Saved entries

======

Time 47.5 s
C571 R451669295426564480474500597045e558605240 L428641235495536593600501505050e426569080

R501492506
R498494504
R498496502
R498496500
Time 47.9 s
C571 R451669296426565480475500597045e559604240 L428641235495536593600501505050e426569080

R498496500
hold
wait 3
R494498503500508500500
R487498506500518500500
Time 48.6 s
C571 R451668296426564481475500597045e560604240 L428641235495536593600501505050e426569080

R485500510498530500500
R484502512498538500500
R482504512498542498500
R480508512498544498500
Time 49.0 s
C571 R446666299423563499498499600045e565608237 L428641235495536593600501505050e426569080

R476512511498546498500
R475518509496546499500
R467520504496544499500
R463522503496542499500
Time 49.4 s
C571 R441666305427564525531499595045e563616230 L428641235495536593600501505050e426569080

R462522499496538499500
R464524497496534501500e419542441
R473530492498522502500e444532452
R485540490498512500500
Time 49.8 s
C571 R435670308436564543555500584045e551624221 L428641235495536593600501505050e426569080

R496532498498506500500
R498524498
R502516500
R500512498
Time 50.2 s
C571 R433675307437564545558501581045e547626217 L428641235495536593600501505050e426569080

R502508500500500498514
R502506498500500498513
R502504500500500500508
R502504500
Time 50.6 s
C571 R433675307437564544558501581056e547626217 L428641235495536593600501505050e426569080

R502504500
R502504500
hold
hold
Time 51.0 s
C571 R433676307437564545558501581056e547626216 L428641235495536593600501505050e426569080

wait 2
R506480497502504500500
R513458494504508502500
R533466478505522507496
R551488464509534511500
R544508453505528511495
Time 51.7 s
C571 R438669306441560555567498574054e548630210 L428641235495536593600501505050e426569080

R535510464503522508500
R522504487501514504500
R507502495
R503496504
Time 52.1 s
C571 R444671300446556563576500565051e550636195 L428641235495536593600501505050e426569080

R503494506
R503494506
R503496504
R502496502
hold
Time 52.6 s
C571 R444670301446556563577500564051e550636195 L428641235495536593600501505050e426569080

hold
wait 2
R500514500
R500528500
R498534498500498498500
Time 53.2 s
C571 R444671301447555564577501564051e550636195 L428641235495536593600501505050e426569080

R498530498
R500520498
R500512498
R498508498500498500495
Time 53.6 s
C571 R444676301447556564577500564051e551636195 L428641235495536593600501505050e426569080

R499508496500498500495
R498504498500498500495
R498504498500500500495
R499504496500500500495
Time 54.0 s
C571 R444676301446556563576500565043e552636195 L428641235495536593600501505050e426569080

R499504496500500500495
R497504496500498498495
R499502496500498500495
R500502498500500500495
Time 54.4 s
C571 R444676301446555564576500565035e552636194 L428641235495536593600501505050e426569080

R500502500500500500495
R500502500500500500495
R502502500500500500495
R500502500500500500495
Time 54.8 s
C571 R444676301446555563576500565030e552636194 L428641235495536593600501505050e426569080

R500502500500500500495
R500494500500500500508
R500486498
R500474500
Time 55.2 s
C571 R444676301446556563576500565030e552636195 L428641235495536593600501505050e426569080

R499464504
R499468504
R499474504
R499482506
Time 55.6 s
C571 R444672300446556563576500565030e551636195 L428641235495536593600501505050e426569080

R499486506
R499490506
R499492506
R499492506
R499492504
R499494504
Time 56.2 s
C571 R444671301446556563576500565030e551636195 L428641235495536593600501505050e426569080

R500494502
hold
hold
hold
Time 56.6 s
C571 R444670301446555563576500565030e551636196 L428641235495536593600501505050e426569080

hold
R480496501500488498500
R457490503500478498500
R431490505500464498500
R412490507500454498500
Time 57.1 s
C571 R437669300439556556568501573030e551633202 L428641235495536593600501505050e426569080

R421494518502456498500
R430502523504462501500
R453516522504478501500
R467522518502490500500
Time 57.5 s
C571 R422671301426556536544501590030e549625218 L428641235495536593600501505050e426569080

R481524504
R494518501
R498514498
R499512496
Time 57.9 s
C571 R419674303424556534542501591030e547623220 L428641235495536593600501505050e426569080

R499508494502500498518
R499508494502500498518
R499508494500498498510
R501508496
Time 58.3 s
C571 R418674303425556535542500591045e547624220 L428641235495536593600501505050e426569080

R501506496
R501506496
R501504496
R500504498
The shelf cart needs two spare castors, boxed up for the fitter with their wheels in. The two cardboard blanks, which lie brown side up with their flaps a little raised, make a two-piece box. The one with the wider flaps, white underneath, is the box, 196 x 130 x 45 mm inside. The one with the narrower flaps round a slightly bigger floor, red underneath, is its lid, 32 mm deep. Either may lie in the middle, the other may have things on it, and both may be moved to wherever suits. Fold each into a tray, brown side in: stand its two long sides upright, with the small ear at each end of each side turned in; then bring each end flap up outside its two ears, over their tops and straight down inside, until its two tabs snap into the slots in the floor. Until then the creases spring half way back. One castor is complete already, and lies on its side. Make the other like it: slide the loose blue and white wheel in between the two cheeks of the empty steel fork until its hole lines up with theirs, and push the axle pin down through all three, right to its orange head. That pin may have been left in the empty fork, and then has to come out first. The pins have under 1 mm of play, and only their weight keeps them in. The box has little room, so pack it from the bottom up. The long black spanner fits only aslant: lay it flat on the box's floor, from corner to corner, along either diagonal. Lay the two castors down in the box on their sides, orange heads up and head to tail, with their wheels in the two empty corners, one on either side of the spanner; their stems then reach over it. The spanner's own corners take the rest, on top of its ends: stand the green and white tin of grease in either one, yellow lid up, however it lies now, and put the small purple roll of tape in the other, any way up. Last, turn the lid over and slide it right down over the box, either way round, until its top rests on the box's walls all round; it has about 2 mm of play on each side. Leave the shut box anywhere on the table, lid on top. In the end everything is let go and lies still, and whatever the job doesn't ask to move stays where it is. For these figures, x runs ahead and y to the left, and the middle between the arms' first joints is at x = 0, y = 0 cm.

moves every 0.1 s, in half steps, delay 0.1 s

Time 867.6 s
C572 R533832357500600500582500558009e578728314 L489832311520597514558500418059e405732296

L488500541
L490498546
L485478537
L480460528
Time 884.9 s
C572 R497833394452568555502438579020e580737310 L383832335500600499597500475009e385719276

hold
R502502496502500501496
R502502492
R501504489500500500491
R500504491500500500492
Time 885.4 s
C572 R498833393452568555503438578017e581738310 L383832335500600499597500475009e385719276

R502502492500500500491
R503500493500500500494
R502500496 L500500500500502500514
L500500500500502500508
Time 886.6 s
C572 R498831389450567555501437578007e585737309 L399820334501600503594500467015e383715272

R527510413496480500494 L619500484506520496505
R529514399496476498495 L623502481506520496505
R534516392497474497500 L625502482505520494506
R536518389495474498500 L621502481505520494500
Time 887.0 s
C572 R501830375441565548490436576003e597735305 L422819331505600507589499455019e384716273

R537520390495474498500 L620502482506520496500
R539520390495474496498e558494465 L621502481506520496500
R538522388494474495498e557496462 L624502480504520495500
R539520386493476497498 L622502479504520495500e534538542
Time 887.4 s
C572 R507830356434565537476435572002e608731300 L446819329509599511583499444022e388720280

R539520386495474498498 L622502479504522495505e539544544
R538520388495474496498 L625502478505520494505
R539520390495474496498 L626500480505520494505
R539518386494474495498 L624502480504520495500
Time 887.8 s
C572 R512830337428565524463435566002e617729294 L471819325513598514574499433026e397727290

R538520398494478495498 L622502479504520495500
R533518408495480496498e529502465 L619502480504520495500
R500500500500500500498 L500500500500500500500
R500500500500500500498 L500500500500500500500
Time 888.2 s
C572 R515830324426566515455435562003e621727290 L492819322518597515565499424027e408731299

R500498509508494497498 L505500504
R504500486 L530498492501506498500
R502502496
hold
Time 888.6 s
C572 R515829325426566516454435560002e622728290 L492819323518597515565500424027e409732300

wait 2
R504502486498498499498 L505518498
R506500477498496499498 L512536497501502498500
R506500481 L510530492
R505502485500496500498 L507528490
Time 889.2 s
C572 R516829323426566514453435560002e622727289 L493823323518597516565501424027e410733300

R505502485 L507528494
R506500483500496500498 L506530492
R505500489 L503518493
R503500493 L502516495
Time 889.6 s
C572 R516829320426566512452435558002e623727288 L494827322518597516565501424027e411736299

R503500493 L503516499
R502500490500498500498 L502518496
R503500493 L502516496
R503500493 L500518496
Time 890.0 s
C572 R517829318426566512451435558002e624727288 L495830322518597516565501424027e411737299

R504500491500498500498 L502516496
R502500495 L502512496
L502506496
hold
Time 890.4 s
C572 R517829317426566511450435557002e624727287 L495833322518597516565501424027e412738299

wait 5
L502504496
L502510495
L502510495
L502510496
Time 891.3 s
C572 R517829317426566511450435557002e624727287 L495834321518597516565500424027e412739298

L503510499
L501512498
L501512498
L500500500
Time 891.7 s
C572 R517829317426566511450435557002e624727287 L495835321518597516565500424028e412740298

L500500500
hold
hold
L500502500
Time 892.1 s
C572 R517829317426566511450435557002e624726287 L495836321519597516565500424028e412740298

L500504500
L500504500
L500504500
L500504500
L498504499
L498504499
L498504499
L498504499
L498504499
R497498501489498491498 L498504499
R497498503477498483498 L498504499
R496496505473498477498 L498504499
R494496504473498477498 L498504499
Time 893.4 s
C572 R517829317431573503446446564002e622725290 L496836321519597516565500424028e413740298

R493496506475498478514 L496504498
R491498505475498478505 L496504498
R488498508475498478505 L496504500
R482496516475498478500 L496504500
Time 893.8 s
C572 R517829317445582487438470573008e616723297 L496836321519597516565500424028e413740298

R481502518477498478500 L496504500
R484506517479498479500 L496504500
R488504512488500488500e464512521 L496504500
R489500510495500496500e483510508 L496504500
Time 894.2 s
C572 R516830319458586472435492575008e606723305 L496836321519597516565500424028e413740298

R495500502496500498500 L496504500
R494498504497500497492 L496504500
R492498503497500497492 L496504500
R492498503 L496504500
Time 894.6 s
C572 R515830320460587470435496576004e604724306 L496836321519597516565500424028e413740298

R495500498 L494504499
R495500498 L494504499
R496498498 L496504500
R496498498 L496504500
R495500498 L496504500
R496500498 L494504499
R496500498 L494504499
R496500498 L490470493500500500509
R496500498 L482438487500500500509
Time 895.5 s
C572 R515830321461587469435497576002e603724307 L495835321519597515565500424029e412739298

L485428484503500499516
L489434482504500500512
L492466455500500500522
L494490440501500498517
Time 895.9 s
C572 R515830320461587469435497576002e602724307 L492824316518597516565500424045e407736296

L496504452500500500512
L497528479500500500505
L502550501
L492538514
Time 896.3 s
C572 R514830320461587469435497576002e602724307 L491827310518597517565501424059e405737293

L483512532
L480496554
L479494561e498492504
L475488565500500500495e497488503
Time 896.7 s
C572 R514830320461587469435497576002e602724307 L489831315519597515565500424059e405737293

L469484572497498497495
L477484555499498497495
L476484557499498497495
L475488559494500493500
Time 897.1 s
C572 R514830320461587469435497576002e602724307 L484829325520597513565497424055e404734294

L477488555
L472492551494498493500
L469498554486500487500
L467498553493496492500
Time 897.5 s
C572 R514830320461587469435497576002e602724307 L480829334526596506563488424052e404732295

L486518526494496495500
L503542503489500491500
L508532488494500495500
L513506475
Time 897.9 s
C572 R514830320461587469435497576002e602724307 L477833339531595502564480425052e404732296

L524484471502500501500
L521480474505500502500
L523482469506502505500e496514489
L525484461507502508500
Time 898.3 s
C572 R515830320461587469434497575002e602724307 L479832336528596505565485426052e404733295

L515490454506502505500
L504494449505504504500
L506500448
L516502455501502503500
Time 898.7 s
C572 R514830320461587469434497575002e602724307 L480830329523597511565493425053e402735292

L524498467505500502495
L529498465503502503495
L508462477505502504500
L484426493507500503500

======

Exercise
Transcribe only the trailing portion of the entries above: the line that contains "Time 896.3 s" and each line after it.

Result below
Time 896.3 s
C572 R514830320461587469435497576002e602724307 L491827310518597517565501424059e405737293

L483512532
L480496554
L479494561e498492504
L475488565500500500495e497488503
Time 896.7 s
C572 R514830320461587469435497576002e602724307 L489831315519597515565500424059e405737293

L469484572497498497495
L477484555499498497495
L476484557499498497495
L475488559494500493500
Time 897.1 s
C572 R514830320461587469435497576002e602724307 L484829325520597513565497424055e404734294

L477488555
L472492551494498493500
L469498554486500487500
L467498553493496492500
Time 897.5 s
C572 R514830320461587469435497576002e602724307 L480829334526596506563488424052e404732295

L486518526494496495500
L503542503489500491500
L508532488494500495500
L513506475
Time 897.9 s
C572 R514830320461587469435497576002e602724307 L477833339531595502564480425052e404732296

L524484471502500501500
L521480474505500502500
L523482469506502505500e496514489
L525484461507502508500
Time 898.3 s
C572 R515830320461587469434497575002e602724307 L479832336528596505565485426052e404733295

L515490454506502505500
L504494449505504504500
L506500448
L516502455501502503500
Time 898.7 s
C572 R514830320461587469434497575002e602724307 L480830329523597511565493425053e402735292

L524498467505500502495
L529498465503502503495
L508462477505502504500
L484426493507500503500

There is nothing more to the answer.